Architectural Decision Making
Assess how a candidate thinks through major system and technical decisions, including selecting architectures, technologies, and technical strategies. Expect discussion of evaluation criteria such as performance, reliability, scalability, complexity, cost, development velocity, team capability, maintenance burden, and long term evolution. Candidates should explain specific past decisions with clear articulation of the options considered, trade offs accepted, risk mitigation, observed consequences over time, what they would change with current knowledge, and evidence of nuanced judgment when balancing competing priorities.

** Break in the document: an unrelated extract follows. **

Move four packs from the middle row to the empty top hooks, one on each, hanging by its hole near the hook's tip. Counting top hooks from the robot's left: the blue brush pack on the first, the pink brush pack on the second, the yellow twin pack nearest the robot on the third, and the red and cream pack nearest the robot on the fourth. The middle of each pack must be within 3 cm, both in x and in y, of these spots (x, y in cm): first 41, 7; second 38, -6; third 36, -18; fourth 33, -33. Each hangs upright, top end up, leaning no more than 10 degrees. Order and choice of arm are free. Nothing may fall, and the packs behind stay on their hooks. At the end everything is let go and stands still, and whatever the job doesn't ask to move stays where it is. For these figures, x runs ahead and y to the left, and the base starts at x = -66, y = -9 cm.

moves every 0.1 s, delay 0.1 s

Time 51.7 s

For senior and staff levels, this includes demonstrating influence across teams when making architecture calls, recognizing organization level costs of choices, and surfacing hidden operational or people costs.
Technical Leadership and Architectural Influence
Demonstrating leadership in technical decisions at the architecture or system level. Candidates should prepare concrete examples where they identified architectural problems, evaluated alternative solutions and trade offs, proposed a preferred design, gained buy in from engineers and stakeholders, and drove implementation. Discuss systems thinking and long term impact on team velocity, code quality, reliability, and product features. Include examples of championing new tools or frameworks, leading migrations or refactors, negotiating trade offs between time to market and technical debt, and occasions when you reversed a decision based on new data. Emphasize communication of complex technical ideas, consensus building with peers, and measurable outcomes.
Lyft ETA & Routing System Architecture
Design and architecture of large-scale ride-hailing ETA and routing systems, covering distributed system design, real-time data processing, routing algorithms, fault tolerance, geo-distributed services, data consistency considerations, and integration with external mapping and traffic data sources.